By the time I ran into him, the family briar patch had caught up with him or his luck had run out. He’s in trouble. Sober, he has a knack for knowing what a person needs. He reads it and pulls it out of himself for you. People like to be around him, admire him—I saw that—though he never shows off, never wants to be the star. He’s like a prizefighter, retired; not bitter, just not finding anything else to use up his time.
Drunk, he is dangerous.
He hustled me into the pickup the other night. It already feels so lost to me, so long gone. He was dead drunk, and put the pedal on the boards to catch the last of the sunset out on the highway, sliding in the gravel and coming to a stop so hard that I bounced into the windshield.
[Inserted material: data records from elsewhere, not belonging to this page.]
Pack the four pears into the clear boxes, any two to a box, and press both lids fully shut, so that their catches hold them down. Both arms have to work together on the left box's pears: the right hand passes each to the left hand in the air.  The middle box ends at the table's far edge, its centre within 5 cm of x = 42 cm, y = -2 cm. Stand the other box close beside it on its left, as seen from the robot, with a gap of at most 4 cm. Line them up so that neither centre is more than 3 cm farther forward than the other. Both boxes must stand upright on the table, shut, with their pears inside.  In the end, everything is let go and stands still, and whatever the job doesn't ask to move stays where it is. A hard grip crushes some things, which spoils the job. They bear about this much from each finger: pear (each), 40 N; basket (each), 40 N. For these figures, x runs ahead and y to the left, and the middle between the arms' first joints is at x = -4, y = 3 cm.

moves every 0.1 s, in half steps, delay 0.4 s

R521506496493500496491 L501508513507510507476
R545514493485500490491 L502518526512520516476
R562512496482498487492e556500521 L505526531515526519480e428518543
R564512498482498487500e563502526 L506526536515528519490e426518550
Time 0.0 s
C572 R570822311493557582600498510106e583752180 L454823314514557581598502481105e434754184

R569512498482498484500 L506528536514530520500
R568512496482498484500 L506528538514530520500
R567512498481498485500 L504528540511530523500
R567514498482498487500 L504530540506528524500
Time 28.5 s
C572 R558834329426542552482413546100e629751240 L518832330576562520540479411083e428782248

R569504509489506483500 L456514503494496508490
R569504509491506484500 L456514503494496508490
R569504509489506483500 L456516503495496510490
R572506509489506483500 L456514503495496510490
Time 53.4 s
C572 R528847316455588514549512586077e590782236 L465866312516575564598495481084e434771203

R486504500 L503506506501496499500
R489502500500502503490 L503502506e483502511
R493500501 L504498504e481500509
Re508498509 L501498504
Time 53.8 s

Another time, leading some late-arriving Germans to a campsite in the dark, three sheets to the wind, he began goose-stepping and croaking the German national anthem. I watched him spend all afternoon cutting up a metal shopping cart into ragged campfire grills he threw away next day. He took out an old canoe and overturned it, spraining his ankle and leaving the boat to get lost downstream.
He let himself be robbed.
There was a kid in camp, a spooked, wild kid, who hung around the office. Bill let him stay for free in return for some chores the kid mostly didn’t do. Bill lent him the keys three nights ago to get into the storeroom and didn’t reclaim them before we went to bed. Before light, Bill went out to drive somebody to the airport. I was sleeping in Bill’s cubby with him by then, and a few minutes after he left I heard a crash and scuffling in the office. I went naked to the doorway and saw the kid coming through the window. I stood there while he dropped to the floor, mumbled that he’d forgotten something, grabbed the cash box and ran out the door. I wrapped a caftan around me and went after him. A motorcycle roared up at the end of the road, and I saw the kid on the back of the bike behind another man, moving off, the box up under his arm. The door of the pop machine stood open, the coins gone, the keys hanging in the lock.